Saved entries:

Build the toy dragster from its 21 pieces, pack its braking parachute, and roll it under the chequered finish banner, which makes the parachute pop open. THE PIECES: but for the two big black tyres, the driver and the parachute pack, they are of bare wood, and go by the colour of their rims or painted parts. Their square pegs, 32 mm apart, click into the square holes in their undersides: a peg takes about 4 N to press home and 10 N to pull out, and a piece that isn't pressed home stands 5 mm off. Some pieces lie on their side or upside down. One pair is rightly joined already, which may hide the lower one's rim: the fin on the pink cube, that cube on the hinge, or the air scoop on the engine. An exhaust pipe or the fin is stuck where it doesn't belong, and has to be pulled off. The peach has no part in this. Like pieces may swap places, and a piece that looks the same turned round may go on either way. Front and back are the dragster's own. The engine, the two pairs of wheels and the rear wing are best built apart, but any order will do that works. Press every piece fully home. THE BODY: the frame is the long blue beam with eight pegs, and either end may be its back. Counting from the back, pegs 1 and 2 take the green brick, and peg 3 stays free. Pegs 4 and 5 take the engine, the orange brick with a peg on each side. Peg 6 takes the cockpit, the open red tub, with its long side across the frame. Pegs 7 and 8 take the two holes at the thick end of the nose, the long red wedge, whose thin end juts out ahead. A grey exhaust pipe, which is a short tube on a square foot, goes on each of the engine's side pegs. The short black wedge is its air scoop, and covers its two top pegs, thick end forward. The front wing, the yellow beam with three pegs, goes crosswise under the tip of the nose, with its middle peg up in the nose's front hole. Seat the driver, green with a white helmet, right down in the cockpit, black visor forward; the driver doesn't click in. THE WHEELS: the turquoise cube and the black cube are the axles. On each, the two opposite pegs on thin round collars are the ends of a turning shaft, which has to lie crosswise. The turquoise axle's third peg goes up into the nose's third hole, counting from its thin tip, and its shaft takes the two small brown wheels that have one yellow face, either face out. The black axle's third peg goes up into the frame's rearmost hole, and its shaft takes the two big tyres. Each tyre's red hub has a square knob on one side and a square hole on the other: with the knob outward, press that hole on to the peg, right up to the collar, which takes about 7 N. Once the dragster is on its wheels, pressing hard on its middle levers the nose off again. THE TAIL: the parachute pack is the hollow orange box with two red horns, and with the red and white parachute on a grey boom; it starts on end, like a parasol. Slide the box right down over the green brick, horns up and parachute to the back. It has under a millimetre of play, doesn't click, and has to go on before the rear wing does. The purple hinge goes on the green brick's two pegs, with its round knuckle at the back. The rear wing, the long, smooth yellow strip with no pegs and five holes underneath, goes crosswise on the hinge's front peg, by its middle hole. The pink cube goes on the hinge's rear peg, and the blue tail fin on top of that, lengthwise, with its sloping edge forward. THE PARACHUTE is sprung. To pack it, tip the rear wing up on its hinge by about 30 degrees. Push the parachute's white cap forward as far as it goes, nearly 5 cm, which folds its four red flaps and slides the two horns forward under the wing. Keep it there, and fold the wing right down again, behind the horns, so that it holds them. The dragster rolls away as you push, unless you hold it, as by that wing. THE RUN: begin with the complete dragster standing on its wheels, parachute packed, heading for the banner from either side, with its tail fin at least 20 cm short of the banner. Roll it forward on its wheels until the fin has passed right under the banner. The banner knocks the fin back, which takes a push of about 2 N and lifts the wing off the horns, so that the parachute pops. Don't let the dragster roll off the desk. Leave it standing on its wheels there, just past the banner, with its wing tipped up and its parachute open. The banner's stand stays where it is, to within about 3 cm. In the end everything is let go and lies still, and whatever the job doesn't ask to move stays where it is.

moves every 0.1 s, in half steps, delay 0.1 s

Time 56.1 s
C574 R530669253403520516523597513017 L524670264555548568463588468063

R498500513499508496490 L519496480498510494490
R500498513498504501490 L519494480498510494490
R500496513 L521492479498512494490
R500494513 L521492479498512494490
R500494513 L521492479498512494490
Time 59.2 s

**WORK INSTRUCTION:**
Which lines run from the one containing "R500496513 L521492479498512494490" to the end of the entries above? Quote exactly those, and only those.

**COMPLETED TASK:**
R500496513 L521492479498512494490
R500494513 L521492479498512494490
R500494513 L521492479498512494490
Time 59.2 s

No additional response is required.